I celebrate his whipsmart and varied intelligences that spring from all parts of his brain.

Alkipp

I celebrate his gentleness and his love of traditions. Kipp got his first stitches when he was in first grade, and we went for ice cream afterwards to make this a celebratory Milestone Life Event. Years later when Alison got her first stitches, Kipp called me in the ER to say that he wanted to pay for her celebratory ice cream.

I celebrate his sense of place . . . when the last box left the house he’d grown up in, Kipp and I spent a few minutes sitting on the front stoop, laughing and crying as we told stories as our way of thanking the house for sheltering us while transitioning into new shelter. It was a tender moment that I’ll remember long after I’ve forgotten his name.

I celebrate his thoughtfulness, his empathetic nature, his bend towards self-reliance.

I celebrate his self-awareness . . . Though he was slow to warm to swimming lessons (I don’t mean swimming lessons in general, but slow to warm to each and every weekly swimming lesson), afterwards he sat in the backseat shivering partly from the chill of a wearing a wet swimsuit in an air conditioned car and partly from the excitement of going straight to his grandmother’s swimming pool for more swimming. The day he went off the diving board at swimming lessons, he went straight to YeaYea’s diving board, walked resolutely to the end of the board, and stood there shivering, his little hands clasped in front of him as he looked down at the water, eventually turning to me and saying, “Mom, I guess you’re just gonna’ have to push me.”
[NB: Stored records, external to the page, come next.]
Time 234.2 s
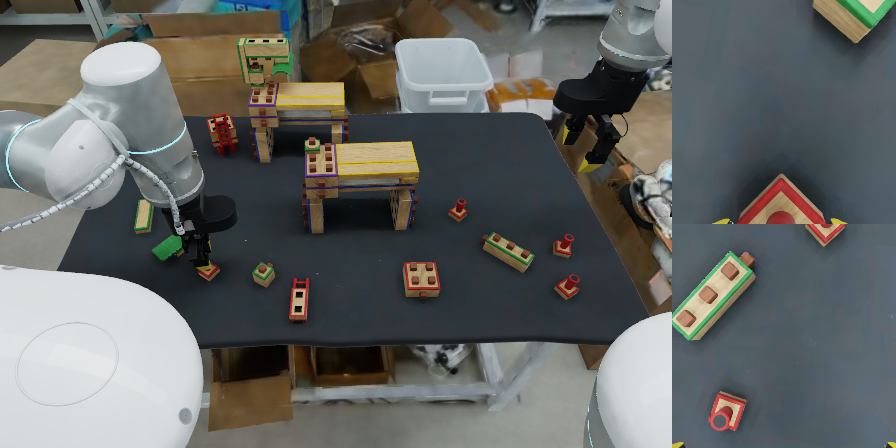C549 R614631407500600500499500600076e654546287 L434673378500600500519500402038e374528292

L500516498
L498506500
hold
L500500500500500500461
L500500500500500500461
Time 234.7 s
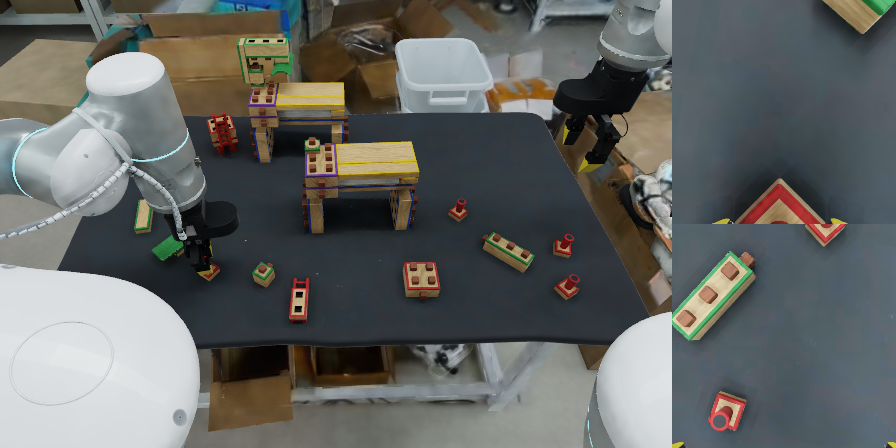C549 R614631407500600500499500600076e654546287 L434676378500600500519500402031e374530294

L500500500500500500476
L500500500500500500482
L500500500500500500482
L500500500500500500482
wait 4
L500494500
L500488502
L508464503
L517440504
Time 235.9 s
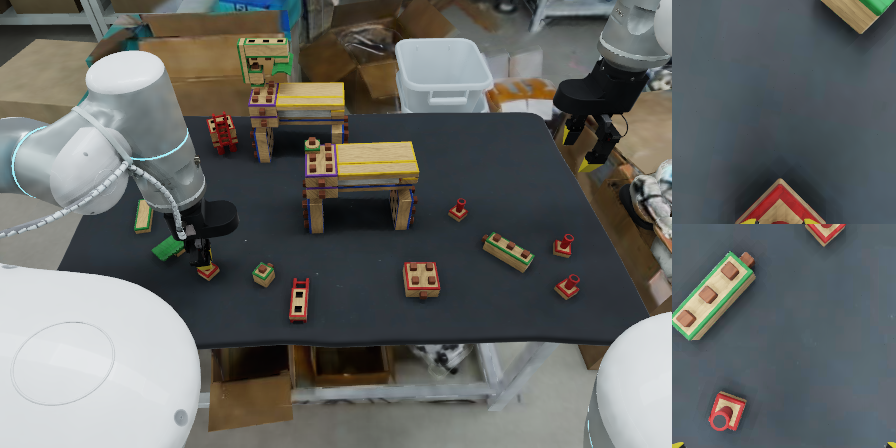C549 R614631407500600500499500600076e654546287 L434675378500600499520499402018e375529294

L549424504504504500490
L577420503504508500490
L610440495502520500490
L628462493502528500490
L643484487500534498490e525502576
I celebrate his attention to detail and his strive for the remarkable, though he is overly hard on himself sometimes . . . like the time he was learning to ride his bike. He got to the end of the driveway, and as he attempted to turn onto the road, he fell. He took a minute to look at his scraped knee, then picked himself and the bike up, walked it back up to the top of the driveway, and started over, falling again. This time he boo-hooed (and I mean loudly). “Are you okay?” his dad asked rushing over to check on him. “Yeah,” Kipp said, “I’m fine, but I FELL IN THE SAME SPOT.”
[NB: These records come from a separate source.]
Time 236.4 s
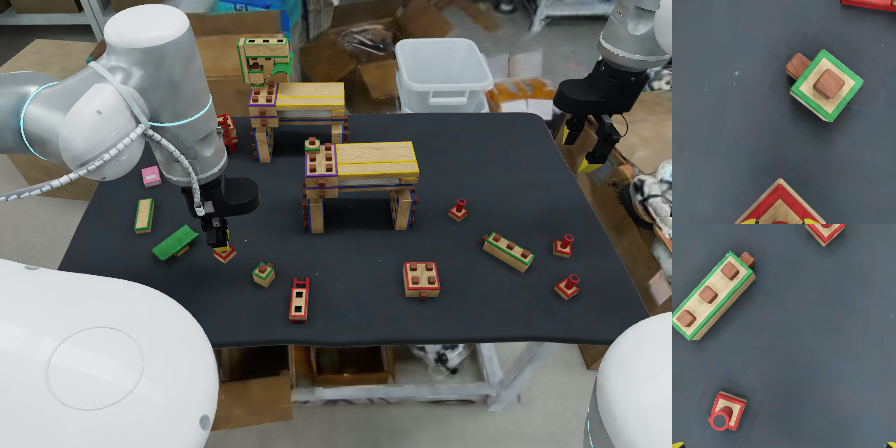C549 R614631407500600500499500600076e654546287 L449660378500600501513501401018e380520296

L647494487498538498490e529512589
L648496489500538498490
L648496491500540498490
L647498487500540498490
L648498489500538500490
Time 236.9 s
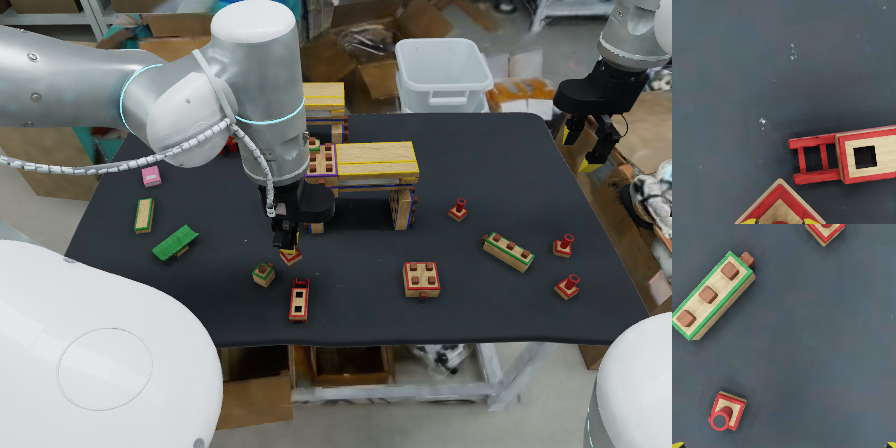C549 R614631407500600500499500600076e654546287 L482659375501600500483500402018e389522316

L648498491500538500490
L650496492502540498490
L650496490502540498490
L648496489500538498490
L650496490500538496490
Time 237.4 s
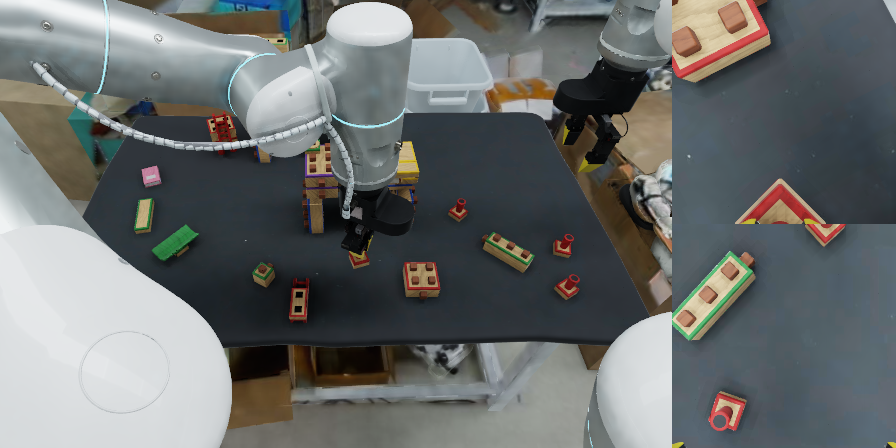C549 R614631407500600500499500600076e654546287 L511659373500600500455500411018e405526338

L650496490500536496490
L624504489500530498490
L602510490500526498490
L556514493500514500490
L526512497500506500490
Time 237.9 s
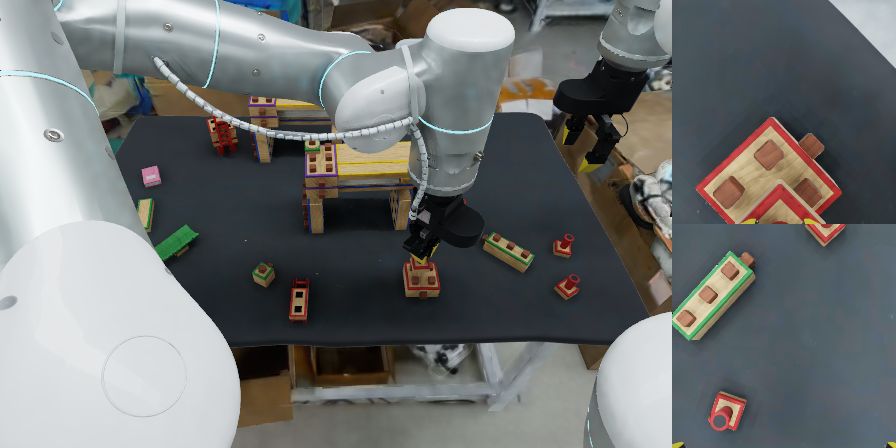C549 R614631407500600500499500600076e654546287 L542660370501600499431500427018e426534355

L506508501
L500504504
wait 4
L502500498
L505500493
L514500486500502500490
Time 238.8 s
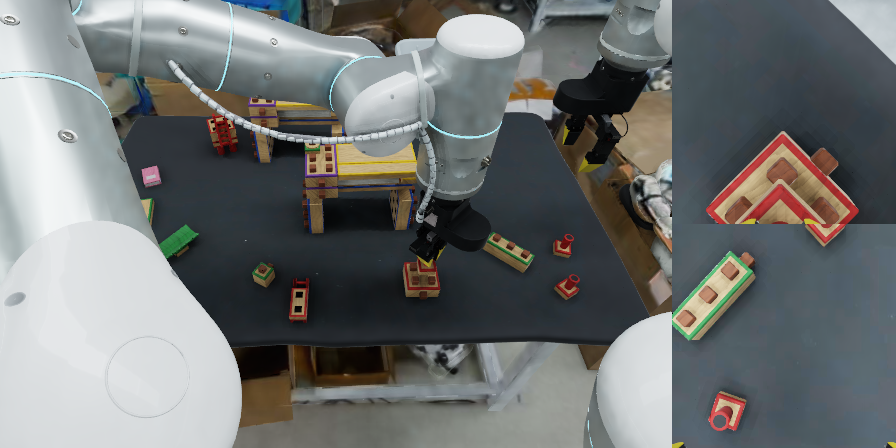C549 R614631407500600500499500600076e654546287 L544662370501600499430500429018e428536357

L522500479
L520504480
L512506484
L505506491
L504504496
I celebrate Kipp’s sense of hospitality, his sense of humor, his precociousness. When I asked our pediatrician why baby Kipp wouldn’t stop crying, she said it’s because he was a 40 years old man trapped in a baby’s body. This woman of science told me that, and she was absolutely right.
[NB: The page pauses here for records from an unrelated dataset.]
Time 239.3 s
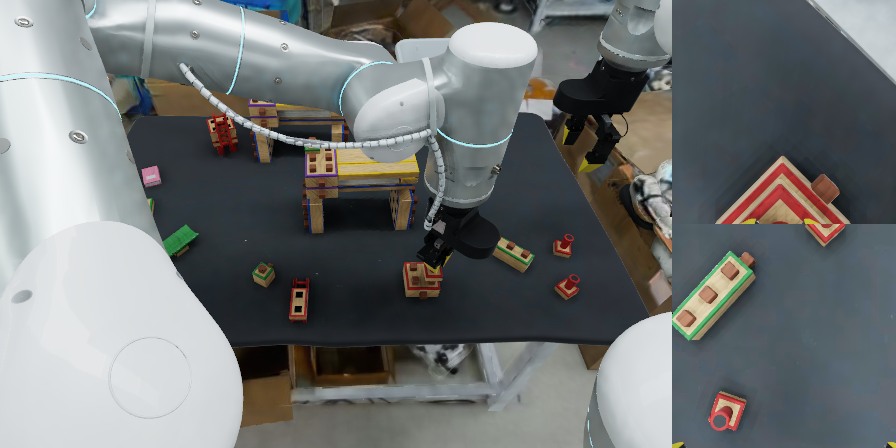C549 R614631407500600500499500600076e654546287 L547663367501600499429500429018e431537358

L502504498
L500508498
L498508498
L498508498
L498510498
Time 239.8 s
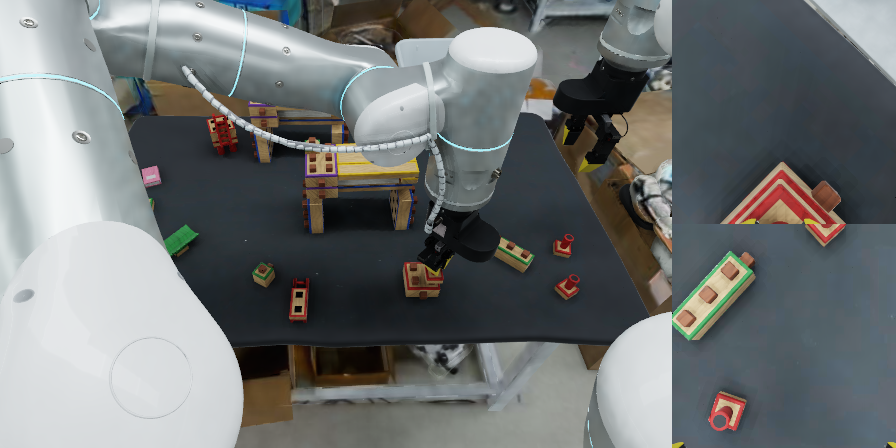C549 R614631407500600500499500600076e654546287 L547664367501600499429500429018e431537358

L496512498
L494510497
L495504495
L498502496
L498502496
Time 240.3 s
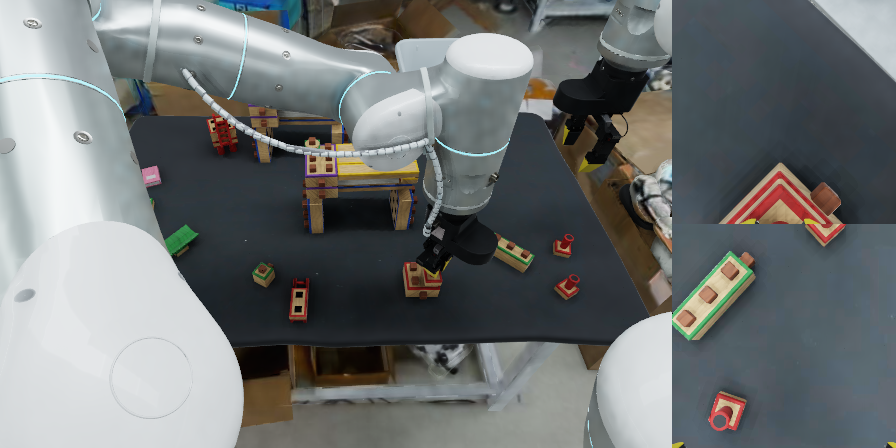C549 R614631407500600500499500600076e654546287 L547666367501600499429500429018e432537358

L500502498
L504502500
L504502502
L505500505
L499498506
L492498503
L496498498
I celebrate Kipp’s willingness to be vulnerable and his ability to let other people be vulnerable without rushing to make it better or fix anything. I celebrate his sensitivity, his desire to be his ow man, and how he lives with diabetes, taking good care of himself without whining and complaining of all the extra steps that involves for him.

I celebrate my lucky stars and swimmers and eggs that all came together to place Kipp in my arms, in my heart, in my life. As he said that one Christmas, rubbing the sleep from his eyes as he looked down on what Santa had left under the tree: “I didn’t know I be’ed this good.” Whatever I did i a former life, it had to be pretty darn special.

I call him Slug because he is the hottest coal that keeps my fires burning. Happy birthday, Kipp. I love you more than my pocketbooks.